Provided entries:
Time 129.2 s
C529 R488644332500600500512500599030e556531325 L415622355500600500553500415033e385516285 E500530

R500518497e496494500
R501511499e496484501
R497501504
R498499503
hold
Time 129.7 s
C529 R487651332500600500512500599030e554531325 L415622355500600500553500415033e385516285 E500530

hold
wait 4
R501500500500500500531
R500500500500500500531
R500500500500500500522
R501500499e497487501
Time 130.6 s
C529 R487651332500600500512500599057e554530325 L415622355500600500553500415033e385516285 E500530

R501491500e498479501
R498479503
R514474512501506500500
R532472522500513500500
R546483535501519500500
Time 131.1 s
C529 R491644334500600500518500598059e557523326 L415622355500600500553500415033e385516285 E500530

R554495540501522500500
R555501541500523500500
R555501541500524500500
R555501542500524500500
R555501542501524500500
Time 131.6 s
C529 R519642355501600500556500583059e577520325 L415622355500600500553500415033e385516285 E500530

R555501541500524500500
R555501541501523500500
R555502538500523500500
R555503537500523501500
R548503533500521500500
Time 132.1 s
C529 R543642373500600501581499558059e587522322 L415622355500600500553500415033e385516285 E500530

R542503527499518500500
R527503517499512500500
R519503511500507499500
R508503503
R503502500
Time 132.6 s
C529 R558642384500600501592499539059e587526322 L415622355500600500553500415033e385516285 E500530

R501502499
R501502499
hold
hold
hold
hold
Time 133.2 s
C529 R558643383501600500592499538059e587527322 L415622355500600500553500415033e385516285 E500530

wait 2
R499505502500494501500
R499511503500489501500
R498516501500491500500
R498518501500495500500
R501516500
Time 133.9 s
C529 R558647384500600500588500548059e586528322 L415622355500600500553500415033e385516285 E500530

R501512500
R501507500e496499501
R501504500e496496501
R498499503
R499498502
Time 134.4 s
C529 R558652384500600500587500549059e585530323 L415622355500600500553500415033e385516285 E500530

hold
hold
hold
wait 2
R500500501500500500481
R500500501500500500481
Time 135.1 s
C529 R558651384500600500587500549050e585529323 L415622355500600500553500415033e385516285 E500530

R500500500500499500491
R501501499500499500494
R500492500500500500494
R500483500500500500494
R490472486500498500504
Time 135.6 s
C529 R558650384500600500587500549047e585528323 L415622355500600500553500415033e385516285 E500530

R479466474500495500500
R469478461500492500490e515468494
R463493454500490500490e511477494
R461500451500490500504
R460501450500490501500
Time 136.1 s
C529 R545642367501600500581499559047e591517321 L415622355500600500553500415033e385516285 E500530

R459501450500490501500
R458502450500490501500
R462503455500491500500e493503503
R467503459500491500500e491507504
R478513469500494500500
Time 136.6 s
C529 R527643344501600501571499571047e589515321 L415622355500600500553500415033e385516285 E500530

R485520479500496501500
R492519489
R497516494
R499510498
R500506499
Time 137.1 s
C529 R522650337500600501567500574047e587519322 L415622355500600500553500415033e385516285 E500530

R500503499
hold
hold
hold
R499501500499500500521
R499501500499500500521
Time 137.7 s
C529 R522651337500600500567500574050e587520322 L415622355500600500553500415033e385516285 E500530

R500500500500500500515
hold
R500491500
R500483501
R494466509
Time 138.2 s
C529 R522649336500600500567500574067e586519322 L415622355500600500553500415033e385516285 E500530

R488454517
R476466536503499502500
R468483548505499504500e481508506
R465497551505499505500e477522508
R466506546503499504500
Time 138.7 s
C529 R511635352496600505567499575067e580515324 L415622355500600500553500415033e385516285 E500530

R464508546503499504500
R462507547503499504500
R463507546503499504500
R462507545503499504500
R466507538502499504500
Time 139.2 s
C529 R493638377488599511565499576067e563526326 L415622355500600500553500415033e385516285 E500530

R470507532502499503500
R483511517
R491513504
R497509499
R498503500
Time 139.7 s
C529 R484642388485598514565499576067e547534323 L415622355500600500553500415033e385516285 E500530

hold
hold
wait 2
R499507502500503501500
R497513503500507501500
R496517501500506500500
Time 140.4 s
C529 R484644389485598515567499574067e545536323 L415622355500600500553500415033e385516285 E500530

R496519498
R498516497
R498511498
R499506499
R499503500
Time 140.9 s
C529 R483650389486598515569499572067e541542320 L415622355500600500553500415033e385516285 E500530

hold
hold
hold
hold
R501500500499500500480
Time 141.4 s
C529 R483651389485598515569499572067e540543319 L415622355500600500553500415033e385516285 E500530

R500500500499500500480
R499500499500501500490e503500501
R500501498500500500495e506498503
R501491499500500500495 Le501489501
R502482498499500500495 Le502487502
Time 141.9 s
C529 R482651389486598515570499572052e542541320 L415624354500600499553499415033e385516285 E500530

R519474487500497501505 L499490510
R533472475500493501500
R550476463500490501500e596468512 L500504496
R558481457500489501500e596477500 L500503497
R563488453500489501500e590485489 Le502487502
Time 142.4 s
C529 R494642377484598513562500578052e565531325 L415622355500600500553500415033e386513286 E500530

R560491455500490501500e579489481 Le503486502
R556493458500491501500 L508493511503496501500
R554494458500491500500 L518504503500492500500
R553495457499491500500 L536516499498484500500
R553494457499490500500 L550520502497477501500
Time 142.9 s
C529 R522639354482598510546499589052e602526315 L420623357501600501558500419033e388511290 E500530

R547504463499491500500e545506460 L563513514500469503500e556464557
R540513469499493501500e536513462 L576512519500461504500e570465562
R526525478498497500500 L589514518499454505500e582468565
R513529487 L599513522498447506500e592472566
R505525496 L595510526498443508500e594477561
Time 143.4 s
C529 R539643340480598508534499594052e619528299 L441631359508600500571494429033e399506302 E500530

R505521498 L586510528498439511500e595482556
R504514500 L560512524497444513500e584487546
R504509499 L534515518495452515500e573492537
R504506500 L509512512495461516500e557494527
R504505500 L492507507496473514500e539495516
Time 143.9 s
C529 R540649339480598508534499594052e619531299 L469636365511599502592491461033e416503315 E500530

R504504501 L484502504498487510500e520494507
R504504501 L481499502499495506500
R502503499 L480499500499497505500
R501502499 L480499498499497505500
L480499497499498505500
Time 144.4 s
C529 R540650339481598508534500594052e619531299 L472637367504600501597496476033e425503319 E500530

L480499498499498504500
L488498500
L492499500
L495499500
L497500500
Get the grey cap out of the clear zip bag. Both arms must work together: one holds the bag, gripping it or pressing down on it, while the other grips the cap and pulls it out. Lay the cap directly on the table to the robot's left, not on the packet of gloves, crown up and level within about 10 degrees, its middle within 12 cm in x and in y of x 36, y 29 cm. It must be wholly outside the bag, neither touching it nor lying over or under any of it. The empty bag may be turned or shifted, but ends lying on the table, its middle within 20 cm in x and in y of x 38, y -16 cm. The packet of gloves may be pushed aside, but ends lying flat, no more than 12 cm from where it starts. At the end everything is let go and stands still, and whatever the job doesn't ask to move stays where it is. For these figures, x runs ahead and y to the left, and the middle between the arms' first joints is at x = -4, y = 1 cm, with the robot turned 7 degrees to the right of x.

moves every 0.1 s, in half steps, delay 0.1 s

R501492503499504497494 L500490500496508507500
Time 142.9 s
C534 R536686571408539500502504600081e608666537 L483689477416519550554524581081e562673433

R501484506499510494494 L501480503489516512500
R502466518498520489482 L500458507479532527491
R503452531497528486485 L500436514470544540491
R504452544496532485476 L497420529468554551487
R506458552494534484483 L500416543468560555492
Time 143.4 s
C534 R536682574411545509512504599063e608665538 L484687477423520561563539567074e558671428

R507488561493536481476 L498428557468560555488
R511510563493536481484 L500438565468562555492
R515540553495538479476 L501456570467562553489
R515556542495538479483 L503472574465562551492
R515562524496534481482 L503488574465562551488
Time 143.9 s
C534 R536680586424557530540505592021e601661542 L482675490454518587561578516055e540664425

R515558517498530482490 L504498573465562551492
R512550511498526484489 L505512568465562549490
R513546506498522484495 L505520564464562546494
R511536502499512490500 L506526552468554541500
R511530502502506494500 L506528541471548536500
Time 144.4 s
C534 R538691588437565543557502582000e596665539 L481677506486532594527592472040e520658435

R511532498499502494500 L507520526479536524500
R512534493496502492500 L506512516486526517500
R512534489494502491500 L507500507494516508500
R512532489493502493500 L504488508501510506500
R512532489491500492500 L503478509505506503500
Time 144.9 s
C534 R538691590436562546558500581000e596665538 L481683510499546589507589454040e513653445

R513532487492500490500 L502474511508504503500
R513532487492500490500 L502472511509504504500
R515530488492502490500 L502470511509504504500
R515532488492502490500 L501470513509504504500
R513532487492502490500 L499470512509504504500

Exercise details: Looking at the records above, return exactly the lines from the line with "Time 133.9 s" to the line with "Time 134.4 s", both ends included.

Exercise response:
Time 133.9 s
C529 R558647384500600500588500548059e586528322 L415622355500600500553500415033e385516285 E500530

R501512500
R501507500e496499501
R501504500e496496501
R498499503
R499498502
Time 134.4 s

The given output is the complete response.